A Quiet Doom

There's been a lot in the news lately about the ALS Ice Bucket Challenge; I've been part of that cacaphony. People are talking about ALS, talking about a disease that has been largely missed in the public spectrum for the last hundred years. It is a tragedy that there are a great many people who have heard of Lou Gehrig's Disease yet so many don't really know what it is, let alone those three letters that change your life - ALS.

As with any successful campaign, the Negative Nellie's and Debbie Downer's have come out to feast. The more successful the campaign, the more of them are coming out to feast. It's even happening with people who know me, people who have seen what this awful disease has done to me; some of them have been questioning the process and effectiveness of this campaign. As with all things, I have a opinion - they are so wrong as to be far from reason.

The Ice Bucket Challenge is the best thing that could ever have happened to ALS. I am deliriously happy that it happened to my disease, something so successful at raising awareness and money. For those who would disagree, first of all I challenge you to something different. Try having ALS; see what it's like to have your Mom, your Dad, your brother or sister, your child die from ALS! That will change your mind.

Imagine that you wake up tomorrow morning and find yourself in a sterile hospital room where the neurologist comes in and says "You have ALS. You are going to die from this disease in about 36 months, perhaps less.
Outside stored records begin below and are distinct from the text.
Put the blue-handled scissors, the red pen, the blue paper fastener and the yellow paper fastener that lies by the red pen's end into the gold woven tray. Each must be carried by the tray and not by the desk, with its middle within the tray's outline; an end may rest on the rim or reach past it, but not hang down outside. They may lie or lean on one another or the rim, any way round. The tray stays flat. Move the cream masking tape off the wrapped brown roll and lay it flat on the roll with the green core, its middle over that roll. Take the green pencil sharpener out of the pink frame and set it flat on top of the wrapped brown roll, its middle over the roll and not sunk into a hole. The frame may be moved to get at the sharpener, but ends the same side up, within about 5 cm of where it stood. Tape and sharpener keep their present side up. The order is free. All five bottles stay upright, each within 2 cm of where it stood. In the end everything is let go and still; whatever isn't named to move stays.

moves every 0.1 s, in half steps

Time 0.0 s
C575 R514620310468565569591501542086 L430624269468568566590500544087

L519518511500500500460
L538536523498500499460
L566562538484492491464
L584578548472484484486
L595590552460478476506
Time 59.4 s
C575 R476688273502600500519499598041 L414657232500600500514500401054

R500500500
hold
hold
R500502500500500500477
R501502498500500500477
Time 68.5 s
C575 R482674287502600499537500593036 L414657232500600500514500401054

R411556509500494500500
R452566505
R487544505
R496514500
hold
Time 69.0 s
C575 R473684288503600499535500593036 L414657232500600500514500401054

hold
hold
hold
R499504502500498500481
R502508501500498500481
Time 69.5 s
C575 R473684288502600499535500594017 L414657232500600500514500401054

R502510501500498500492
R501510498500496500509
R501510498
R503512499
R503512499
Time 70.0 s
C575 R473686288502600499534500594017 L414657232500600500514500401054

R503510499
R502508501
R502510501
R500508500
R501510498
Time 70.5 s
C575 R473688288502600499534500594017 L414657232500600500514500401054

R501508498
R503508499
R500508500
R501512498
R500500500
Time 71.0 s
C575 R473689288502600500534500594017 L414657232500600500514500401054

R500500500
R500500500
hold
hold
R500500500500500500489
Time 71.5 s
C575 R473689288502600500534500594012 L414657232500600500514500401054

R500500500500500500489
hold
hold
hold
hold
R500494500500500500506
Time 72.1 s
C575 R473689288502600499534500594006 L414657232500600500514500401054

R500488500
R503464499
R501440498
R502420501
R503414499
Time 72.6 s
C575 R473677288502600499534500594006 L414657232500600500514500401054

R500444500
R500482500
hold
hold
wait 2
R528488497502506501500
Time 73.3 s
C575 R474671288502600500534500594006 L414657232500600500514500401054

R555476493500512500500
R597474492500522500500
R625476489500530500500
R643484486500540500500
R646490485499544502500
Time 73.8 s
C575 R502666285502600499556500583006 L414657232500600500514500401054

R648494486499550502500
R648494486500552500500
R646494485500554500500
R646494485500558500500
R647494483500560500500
As you go through these short months, you will see yourself slowly become paralyzed, one little muscle at a time, until you cannot even breathe for yourself. Along the way you will lose your ability to feed yourself and eventually even to eat. And you will lose your ability to talk, to share your life with those you love."

"Over the course of this disease you are going to have to rely on others for support; emotionally, physically, financially. You are going to lose every bit of privacy and self-reliance. You will lose your ability to bathe or shower, and ultimately even the ability to go to the toilet on your own. You will struggle with depression and loss; your appetite will diminish until one day you realize you have forgotten to eat that day."

"To keep you going as long as possible, we will arrange medical care along with all the machines. They will cost you a lot of money, probably most of your savings, and you will have to modify your home too, assuming you own a home instead of renting one. Eventually you will likely have to go into a facility for 24 hour care. The machines you can expect are things like walkers, manual and electric wheelchairs, a feeding tube, a tracheostomy and a breathing machine that will be permanently attached to you."

"All along the way, you will retain your mind. Your intellect will be mostly intact although you will experience things like uncontrollable emotional responses, panic attacks, depression and fear. You will still be able to feel; it's only your motor nerves that are dying, not your sensory nerves. Pain will become a part of your daily life."

"In the end, you will die, not all at once but slowly. You will be able to see the loss of all you worked hard for in your life. There is nothing we can do for you. There is no cure, there is no treatment."

Of course, when your doctors tell you that you have ALS, they don't tell you all of this all at once. I suspect they realize suicide rates amongst ALS patients would skyrocket were they given the whole story all at once. Instead they let you discover this all on your own, as you slowly die. It's up to your family and friends to keep you from wanting to die; it is a burden on them too.

So next time you hear someone say the Ice Bucket Challenge is silly or pointless, show them this blog entry. Ask them if they would want funds for research or education. Ask them if they would like the world to at least know that ALS is a disease, and that it is real. Or would they prefer to be quietly doomed, like I am.